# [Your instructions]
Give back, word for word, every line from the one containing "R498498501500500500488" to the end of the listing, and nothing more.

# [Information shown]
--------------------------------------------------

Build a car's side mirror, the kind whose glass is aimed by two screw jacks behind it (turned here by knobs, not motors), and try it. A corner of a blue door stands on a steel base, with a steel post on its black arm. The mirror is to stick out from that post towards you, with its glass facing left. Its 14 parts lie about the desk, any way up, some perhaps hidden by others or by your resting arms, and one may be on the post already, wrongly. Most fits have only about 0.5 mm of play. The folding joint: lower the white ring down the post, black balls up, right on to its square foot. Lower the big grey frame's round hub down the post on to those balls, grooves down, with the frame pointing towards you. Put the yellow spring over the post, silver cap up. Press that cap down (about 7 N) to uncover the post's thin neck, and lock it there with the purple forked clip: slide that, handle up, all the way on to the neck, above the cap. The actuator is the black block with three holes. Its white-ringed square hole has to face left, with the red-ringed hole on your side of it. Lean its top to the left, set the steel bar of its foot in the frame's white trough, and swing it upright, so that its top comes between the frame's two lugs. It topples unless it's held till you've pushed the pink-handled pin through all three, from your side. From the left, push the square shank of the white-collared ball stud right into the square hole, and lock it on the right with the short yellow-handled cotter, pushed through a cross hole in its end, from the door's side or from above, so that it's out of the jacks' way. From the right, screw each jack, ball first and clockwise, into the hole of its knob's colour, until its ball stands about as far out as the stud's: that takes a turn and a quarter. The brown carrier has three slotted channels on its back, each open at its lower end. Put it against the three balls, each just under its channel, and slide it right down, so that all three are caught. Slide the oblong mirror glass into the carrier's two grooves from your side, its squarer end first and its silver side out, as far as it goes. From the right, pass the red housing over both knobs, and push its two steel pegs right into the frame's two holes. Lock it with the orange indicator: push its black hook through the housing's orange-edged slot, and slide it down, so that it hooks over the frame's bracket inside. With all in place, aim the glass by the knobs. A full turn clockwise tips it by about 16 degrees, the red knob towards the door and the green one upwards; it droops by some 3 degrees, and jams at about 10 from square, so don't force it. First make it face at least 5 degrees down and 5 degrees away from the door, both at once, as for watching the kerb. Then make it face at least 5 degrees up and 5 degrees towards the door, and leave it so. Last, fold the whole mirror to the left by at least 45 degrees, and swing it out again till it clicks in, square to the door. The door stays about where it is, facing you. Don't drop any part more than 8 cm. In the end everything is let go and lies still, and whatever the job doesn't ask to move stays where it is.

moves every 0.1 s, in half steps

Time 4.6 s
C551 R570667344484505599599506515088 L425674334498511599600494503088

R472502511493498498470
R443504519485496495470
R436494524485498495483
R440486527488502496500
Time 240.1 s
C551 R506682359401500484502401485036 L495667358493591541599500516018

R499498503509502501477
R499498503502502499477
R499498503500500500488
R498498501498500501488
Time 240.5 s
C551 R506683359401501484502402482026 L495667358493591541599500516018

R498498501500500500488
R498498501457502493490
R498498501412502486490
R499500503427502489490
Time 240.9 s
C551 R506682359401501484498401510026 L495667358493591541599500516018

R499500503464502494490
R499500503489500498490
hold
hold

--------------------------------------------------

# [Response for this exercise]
R498498501500500500488
R498498501457502493490
R498498501412502486490
R499500503427502489490
Time 240.9 s
C551 R506682359401501484498401510026 L495667358493591541599500516018

R499500503464502494490
R499500503489500498490
hold
hold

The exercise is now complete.